You would think that with the rise in child ritual murder, there would be a special policy to fight the crime. However, Commissioner of Police, Moses Binoga, who coordinates the Anti-Human Trafficking Taskforce, says, “It is true that ritual murder of children keeps on happening, but we do not treat it in a special way.
It happens like any other crime, such as murder and theft. There are laws under which the offenders can be tried, such as the Penal Code Act (1950) and the Prevention of Trafficking in Persons Act (2009).”

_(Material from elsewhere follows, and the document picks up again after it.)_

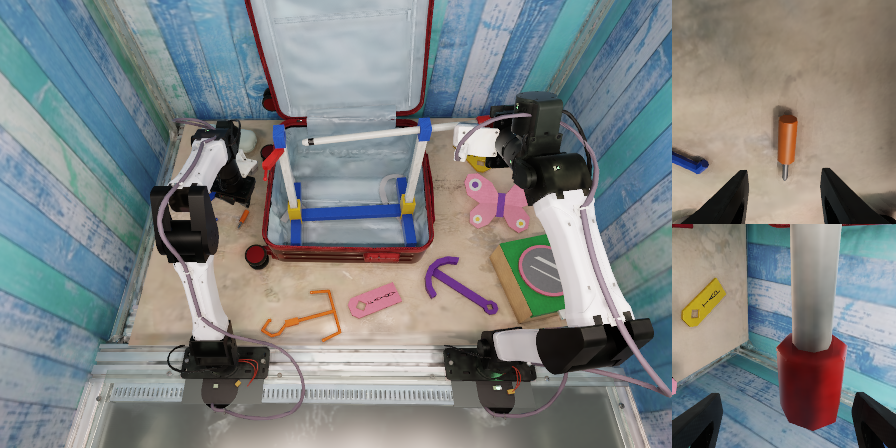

The few witchdoctors who have been arrested are being charged under the Penal Code Act, 1950. However, the loophole is that a witchdoctor can turn state witness against his accomplices (those who sought his services) after a generous offer from the prosecution. In most cases, this ‘generous’ offer involves immunity from prosecution.
Peter Ssewakiryanga, executive director, Kyampisi Childcare Ministries (KCM), an organisation that rehabilitates survivors of child sacrifice, says to counter this loophole, some of the accused are now being tried for aggravated trafficking – which carries life imprisonment upon conviction – under the Prevention of Trafficking in Persons Act 2009.
“Anyone who aided or made a phone call to help the witchdoctor will be charged,” Ssewakiryanga says.
He adds, “We are now appealing that all cases tried under the Penal Code Act be amended to latter Act through expeditious hearings.”
Two years ago, KCM petitioned the parliamentary Committee on Gender, Labour and Social Development about rampant child sacrifice. Eventually, the committee came up with a report of the Sectoral Committee on Gender, Labour and Social Development on a petition by the Former Students of International School of Uganda on Child Sacrifice and Ritual Murder, which was tabled before Parliament but never discussed.
It gives nine recommendations, among which are the expediency of the National Action Plan against Child Sacrifice currently under review, and the amendment of the Witchcraft Act, 1957. The Act should be amended to address the issue of child sacrifice.
The number of children sacrificed is rising. Very few parents report to the police. Annual Report on the Trend of Trafficking in Persons in Uganda, 2013, only 12 suspected human sacrifices were registered, 10 of which involved children as victims.
Ten suspects were arrested, seven taken to court, and by the end of the year, only one had been convicted.